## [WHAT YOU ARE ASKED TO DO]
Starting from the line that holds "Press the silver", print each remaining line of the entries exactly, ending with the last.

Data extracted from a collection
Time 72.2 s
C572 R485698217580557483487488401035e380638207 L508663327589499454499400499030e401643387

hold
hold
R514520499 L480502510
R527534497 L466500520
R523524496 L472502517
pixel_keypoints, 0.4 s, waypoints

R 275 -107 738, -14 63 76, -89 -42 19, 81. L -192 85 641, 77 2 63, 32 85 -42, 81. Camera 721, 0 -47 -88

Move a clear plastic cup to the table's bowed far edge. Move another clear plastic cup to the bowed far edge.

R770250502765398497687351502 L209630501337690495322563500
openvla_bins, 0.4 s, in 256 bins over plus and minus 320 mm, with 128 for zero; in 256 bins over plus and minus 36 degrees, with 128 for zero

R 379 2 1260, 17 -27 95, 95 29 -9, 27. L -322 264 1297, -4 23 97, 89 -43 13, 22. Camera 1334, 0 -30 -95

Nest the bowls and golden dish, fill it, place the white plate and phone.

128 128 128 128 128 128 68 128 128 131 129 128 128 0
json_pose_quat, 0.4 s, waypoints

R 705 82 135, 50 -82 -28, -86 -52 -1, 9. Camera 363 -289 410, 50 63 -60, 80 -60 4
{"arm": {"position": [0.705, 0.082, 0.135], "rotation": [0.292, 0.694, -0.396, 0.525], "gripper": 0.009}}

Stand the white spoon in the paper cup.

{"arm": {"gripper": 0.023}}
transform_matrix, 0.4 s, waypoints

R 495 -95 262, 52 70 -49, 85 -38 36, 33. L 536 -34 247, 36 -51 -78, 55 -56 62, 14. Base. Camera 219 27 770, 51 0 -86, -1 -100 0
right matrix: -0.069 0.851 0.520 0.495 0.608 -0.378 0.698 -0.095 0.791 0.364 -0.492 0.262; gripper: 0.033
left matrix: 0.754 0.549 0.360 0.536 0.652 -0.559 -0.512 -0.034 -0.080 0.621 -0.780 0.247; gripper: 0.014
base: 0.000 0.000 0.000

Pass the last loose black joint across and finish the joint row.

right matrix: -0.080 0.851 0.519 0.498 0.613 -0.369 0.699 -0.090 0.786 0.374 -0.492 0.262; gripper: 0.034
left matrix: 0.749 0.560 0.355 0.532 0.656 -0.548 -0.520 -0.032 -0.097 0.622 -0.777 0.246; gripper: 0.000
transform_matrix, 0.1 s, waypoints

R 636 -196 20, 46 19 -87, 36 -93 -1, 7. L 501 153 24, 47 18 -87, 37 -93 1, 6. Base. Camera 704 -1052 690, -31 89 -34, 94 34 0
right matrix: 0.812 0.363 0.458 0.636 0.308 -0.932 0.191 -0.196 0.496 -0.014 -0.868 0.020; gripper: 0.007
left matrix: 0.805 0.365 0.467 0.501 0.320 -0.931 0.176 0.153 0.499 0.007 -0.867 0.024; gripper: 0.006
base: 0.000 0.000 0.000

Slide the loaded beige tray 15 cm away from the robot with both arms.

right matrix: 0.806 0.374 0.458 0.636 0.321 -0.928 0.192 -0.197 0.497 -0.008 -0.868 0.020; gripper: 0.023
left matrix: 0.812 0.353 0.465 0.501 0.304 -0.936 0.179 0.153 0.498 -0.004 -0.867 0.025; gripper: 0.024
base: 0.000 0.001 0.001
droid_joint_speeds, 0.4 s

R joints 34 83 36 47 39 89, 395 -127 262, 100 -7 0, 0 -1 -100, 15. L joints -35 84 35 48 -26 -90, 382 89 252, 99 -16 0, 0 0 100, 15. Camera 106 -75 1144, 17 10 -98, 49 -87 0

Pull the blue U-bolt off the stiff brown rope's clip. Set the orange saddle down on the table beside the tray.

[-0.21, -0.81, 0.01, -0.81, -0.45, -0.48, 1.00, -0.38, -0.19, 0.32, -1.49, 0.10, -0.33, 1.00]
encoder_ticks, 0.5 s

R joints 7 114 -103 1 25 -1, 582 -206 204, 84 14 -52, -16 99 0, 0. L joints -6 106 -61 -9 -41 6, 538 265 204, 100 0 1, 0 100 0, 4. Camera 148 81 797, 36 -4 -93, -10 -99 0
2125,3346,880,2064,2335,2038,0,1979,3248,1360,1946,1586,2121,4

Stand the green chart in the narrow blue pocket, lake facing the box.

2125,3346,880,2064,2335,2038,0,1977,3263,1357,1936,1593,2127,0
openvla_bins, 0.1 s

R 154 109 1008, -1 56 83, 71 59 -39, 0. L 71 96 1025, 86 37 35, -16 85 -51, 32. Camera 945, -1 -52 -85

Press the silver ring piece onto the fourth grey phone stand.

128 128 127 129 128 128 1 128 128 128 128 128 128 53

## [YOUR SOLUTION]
Press the silver ring piece onto the fourth grey phone stand.

128 128 127 129 128 128 1 128 128 128 128 128 128 53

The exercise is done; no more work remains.